La jeune physicienne qui arrive à l'école Polytechnique fédérale de Zurick pour y poursuivre son cursus, à la fin du XIXe siècle, est une sacrée tête. À une époque où l’accès aux études (notamment scientifiques) est semé d’embûches pour les femmes, Mileva, née en 1875 dans une famille aisée de l’actuelle Serbie, s’impose par son talent.

Mileva dans l'ombre d'Albert Einstein

Seule fille dans sa classe, elle se découvre une complicité intellectuelle avec l’un de ses condisciples, Albert Einstein, qui se mue en histoire d’amour. Le couple travaille fiévreusement ; "nos travaux", "notre théorie", s’exclame Albert dans ses lettres à Mileva. De facto, les publications d’Einstein, dont celles de 1905, son "année merveilleuse" où il jette sur le papier les bases de la physique moderne, bénéficient de l’apport conséquent de la jeune femme ; le premier de ces articles n’est-il pas, à l’origine, cosigné de leurs deux noms ? Que s’est-il passé pour que seul celui d’Einstein demeure ?

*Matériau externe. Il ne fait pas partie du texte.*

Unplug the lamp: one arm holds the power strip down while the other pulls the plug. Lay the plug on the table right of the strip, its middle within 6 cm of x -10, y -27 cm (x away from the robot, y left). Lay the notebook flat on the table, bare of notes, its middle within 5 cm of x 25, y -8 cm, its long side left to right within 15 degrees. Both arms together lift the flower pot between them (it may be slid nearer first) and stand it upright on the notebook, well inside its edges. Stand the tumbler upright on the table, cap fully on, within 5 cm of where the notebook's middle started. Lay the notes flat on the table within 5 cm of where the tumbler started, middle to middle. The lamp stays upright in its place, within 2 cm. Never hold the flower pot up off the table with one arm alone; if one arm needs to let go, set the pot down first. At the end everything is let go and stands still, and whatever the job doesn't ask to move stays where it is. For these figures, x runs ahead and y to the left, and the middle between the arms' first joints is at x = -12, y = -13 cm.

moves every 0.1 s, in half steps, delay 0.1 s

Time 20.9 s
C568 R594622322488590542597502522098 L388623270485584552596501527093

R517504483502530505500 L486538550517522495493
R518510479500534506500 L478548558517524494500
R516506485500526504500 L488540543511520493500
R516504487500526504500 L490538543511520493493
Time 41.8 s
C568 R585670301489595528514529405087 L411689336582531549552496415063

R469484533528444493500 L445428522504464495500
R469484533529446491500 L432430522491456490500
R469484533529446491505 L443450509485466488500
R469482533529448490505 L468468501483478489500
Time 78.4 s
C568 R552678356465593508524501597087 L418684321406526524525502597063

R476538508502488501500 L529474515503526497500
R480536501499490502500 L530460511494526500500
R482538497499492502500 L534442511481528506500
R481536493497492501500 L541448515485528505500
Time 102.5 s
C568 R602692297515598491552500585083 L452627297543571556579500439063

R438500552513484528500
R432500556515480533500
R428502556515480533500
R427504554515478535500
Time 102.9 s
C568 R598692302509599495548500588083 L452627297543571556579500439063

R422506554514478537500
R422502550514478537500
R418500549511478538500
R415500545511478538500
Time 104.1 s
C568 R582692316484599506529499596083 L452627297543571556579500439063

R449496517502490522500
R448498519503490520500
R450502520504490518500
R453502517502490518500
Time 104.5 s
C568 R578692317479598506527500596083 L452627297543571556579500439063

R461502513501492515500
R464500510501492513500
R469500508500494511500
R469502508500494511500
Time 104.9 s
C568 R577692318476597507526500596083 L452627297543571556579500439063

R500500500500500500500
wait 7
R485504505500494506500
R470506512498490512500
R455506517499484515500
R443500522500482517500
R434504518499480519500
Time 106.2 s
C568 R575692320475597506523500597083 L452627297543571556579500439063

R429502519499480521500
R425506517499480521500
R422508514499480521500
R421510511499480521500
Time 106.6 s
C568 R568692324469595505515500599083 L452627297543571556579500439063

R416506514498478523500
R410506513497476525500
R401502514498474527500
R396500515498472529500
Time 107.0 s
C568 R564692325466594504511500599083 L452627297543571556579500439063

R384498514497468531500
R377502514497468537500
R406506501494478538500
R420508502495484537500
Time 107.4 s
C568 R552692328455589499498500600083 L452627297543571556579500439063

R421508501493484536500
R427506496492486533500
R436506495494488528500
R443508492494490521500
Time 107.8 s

Selon de nombreux·ses historien·nes, Mileva se serait effacée, craignant que sa présence amoindrisse la portée de leurs recherches. Mais Einstein n’est pas non plus un tendre. Pendant des années, sous l’influence de ses parents qui accablent Mileva de tous les défauts (pas allemande, trop intello, trop vieille – elle a trois ans de plus que lui), Einstein refuse de l’épouser. Puis, une fois le mariage célébré, il se consacre à ses théories, laissant à son épouse le soin du ménage et des enfants (deux garçons).

Piégée par la misogynie et son rôle de mère

En 1912, déjà célèbre, il tombe amoureux… de sa cousine germaine, et quitte Mileva pour elle, tout en se répandant en mots insultants sur son amour de jeunesse : il écrit regretter avoir eu des enfants avec une "femme moralement et physiquement inférieure"…

Ainsi Mileva est devenue, bien malgré elle, une victime de "l’effet Matilda". Cette expression (en référence à Matilda Joslyn Gage, une militante du XIXe siècle qui, la première, s’est insurgée contre la spoliation des idées féminines par les hommes) a été forgée par une historienne pour désigner le processus d’invisibilisation des femmes scientifiques. Mileva Maric-Einstein meurt en 1948 dans un certain dénuement, seule à s’occuper de ses enfants, dont un schizophrène. Elle n’a jamais eu le temps, ni les moyens, de reprendre ses recherches scientifiques.

Ce portrait a été initialement publié dans le Marie Claire numéro 849, daté juin 2023.